Searching a dataset
Test vector, full-text, and hybrid search queries against your indexed documents in Auxx.ai.
The Search tab lets you test queries against your dataset to verify that documents are indexed correctly and relevant results are returned. Open a dataset and go to the Search tab.

Running a search
- Enter a search query in the Search Query text area
- Click Search
- Results appear below, ranked by relevance score
Each result shows:
- The matching text segment content
- Relevance score (0–1 for vector search, rank value for text search)

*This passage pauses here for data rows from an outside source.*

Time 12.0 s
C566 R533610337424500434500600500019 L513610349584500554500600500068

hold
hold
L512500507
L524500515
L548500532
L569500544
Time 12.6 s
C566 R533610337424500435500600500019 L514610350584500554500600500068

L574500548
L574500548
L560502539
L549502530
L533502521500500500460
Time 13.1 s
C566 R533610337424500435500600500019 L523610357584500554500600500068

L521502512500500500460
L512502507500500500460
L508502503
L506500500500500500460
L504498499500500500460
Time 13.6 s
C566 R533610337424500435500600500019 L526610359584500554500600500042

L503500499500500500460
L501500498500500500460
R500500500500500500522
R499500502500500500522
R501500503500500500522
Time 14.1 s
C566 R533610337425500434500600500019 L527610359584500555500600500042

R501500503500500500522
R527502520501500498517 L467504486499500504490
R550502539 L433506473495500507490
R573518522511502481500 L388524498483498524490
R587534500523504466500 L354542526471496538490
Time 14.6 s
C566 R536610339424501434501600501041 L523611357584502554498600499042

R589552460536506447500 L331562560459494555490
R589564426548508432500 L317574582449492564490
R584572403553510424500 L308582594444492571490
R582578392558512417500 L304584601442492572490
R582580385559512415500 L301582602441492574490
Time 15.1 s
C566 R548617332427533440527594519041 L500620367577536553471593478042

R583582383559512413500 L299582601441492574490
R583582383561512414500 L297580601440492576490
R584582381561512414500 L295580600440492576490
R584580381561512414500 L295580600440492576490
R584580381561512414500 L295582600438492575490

- Source document name and type
- Segment position within the document
Search types
Auxx.ai supports three search methods. Set the search type in Advanced Search Options.
Vector search (semantic)
Converts your query into a vector embedding using the same model as the dataset, then finds segments with similar embeddings. This finds content by meaning — even when the exact words differ.
Best for:
- Natural language questions ("How do I reset my password?")
- Conceptual queries ("customer refund policy")
- Finding related content that uses different terminology
Full-text search (keyword)
Uses PostgreSQL full-text search with BM25-style ranking. Matches segments containing the exact words in your query.
Best for:
- Exact phrase matching ("order #12345")
- Technical terms or product names
- Boolean queries with specific keywords
Hybrid search (recommended)
Combines both vector and text search results with intelligent weighting. This is the default and recommended search type.
How it works:
- Both searches run in parallel
- Results are merged using weighted scoring (60% vector, 40% text by default)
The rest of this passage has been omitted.